Saturday, June 21, 2008

The irony of it all

I was sitting on facebook, messing around with pages and applications and talking to a few people, when I decided to update my fortune cookie. I clicked "get new fortune", and this is what I got; "stop sitting on the fence".

It cracked me up.

Our whole theme at CIY was MOVE, and do what God wants. Hand it over to Him and just RUN. I knew I was going to do it. The second night we were there I told God to fill me completely with His holy spirit, and that I was going to live for him 100%. So far, the change has gone well. The biggest thing I needed to work on was my anger. I have a thing with blowing steam by blowing UP, and I hate when I do that. It's the personality flaw that I can not STAND with myself. and, since I have been home, I've gotten frusturated and kind of ticked off, but I kept my cool. Where my anger comes out the most is at my mother, which is so wrong it's not even funny. She is the one who deserves the most love and care and respect of anybody I know, yet she's the one that I snap at constantly. And I know that has to change. So it is changing. and right now. God is really helping me know how to respond and react when people wrong me, and so far, so good. Hopefully that will keep working!
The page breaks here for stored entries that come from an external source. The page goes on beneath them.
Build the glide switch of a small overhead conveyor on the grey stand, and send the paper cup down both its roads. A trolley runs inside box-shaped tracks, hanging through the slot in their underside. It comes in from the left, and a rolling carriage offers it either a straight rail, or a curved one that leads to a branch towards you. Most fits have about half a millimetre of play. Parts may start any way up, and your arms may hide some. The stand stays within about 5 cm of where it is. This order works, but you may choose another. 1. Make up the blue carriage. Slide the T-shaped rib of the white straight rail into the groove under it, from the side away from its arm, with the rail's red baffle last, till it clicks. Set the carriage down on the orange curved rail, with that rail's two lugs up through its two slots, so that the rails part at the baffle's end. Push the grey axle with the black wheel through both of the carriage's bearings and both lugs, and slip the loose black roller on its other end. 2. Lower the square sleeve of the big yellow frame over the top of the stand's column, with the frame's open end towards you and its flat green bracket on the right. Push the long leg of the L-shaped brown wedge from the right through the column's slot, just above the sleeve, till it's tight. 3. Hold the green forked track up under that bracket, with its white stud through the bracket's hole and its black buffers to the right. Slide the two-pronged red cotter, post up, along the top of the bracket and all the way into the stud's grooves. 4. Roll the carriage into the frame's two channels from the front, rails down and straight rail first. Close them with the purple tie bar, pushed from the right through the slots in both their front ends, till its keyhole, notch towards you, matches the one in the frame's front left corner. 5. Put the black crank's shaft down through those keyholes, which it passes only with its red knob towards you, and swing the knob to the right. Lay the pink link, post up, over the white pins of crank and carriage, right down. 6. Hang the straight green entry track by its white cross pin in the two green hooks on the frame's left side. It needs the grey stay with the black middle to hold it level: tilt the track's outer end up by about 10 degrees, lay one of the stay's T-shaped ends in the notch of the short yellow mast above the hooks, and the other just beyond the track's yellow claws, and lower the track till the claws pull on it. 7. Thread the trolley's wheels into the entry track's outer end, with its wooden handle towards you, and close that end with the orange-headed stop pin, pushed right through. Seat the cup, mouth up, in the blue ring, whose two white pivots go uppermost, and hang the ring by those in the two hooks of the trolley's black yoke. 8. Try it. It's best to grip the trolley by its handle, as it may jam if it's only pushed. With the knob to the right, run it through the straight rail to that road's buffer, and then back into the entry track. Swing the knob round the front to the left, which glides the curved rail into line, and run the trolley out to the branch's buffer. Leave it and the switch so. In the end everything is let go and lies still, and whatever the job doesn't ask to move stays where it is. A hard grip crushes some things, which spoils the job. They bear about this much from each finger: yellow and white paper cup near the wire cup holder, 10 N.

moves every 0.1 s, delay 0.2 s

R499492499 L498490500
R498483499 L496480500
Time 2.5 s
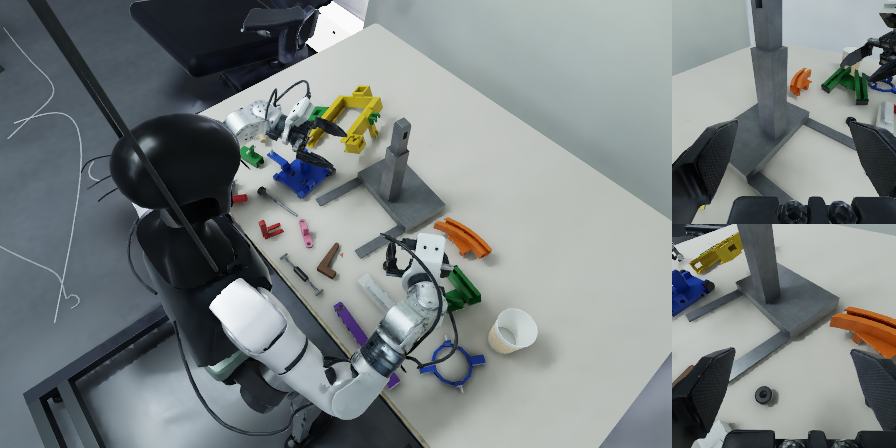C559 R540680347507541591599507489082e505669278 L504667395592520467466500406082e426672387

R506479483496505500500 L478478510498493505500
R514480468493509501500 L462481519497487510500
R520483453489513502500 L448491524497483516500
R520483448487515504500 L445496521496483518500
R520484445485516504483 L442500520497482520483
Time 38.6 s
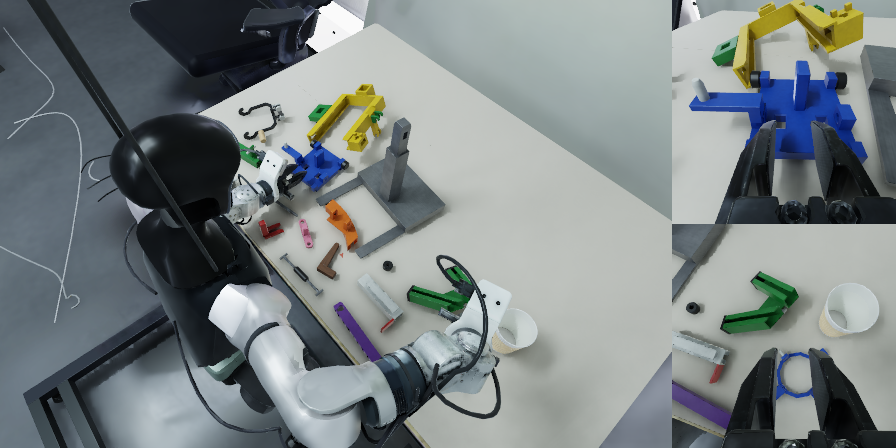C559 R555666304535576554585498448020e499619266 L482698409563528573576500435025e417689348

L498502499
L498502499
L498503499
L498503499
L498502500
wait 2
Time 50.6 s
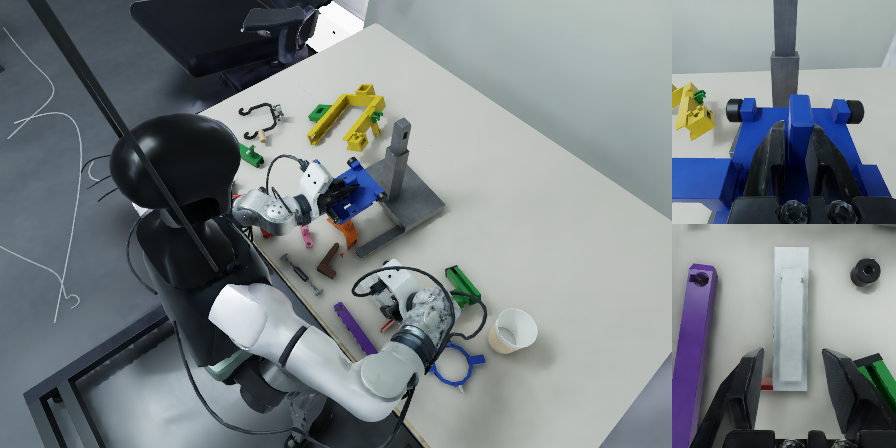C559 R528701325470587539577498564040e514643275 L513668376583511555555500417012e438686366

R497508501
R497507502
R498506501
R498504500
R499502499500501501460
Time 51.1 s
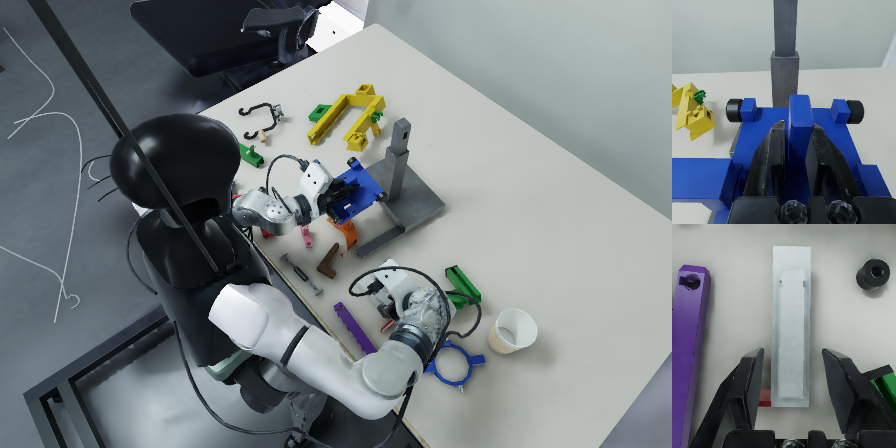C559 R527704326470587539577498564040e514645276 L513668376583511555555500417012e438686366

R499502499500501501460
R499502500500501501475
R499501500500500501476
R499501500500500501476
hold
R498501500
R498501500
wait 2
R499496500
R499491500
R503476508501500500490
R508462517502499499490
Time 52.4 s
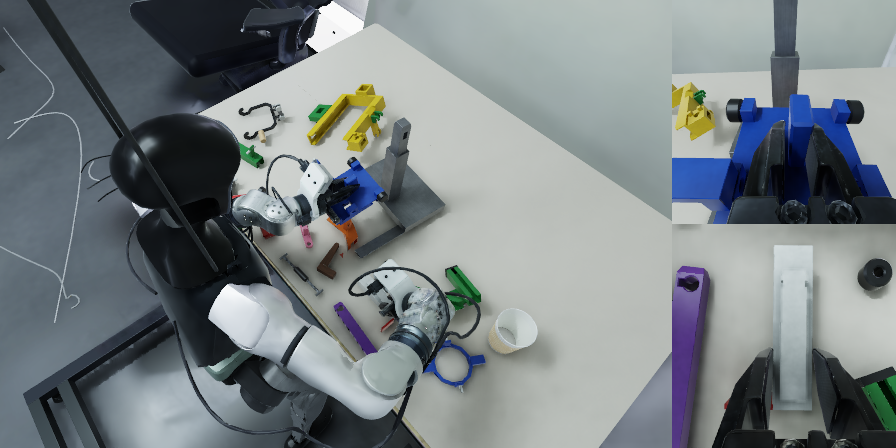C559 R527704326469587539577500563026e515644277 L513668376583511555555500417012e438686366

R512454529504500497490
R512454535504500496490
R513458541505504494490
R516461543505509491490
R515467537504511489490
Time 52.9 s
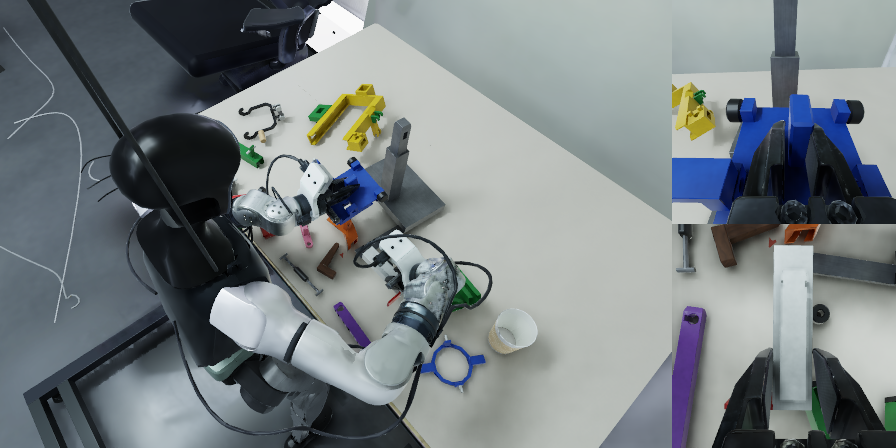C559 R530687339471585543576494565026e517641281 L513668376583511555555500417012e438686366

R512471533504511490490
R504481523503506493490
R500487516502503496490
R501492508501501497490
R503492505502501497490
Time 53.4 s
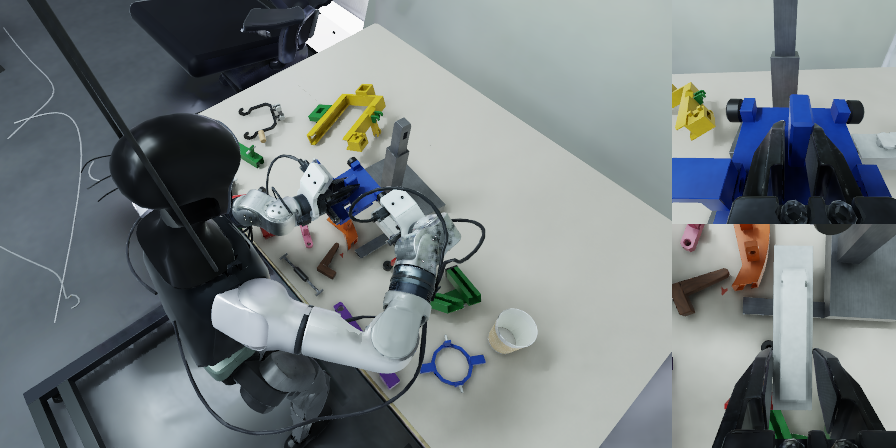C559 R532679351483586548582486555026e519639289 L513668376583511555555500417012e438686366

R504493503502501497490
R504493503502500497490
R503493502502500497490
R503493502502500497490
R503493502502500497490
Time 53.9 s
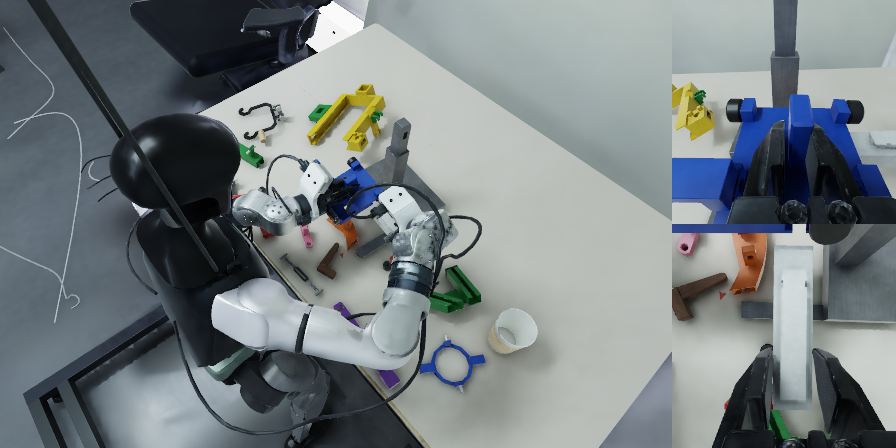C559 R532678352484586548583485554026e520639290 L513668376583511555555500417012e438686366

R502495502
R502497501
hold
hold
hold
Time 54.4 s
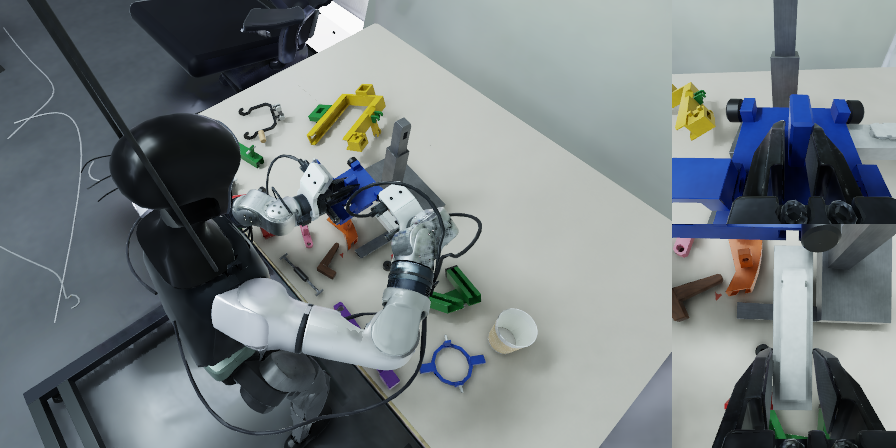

Another thing this week that was brought to my attention was living for him completely. I mean I already agreed to give up any career idea for Him and do what He wants me to [which is youth ministry] and for some reason I felt like that was enough. Like hey, I'm giving up my job to do a job for God, I'm living for Him.

Wrong.

Sure, my FUTURE was going to be for Him. My job/career that I would do my entire life would be the one He picked out for me. But that doesn't mean I'm LIVING for Him. Here I am, a Christ follower, who is going to go into ministry and do whatever He wants, yet some people have no idea I'm a follower. How can I say I'm living for Him when most people don't even know I go to church? So another goal I have coming off that trip is acting the part 24/7. At church, at school, at home, at my job, everywhere. I'll be the same person all the time, someone that I like and I know God is proud of. I usually am that person, but I slip up more than necessary. I'm so ready to hand it over and stand firm in my beliefs and be exactly who God wants me to be. I want to be someone He is proud of, someone He will stand up and applaud. I just want to make Him happy, because of everything He has done for me. It's the least I could do.

So there you go, my 2 main goals coming out of CIY 2008. I have so much support from so many people, and I am incredibly grateful for that. I have some awesome role models/friends in my life; I'm extremely blessed.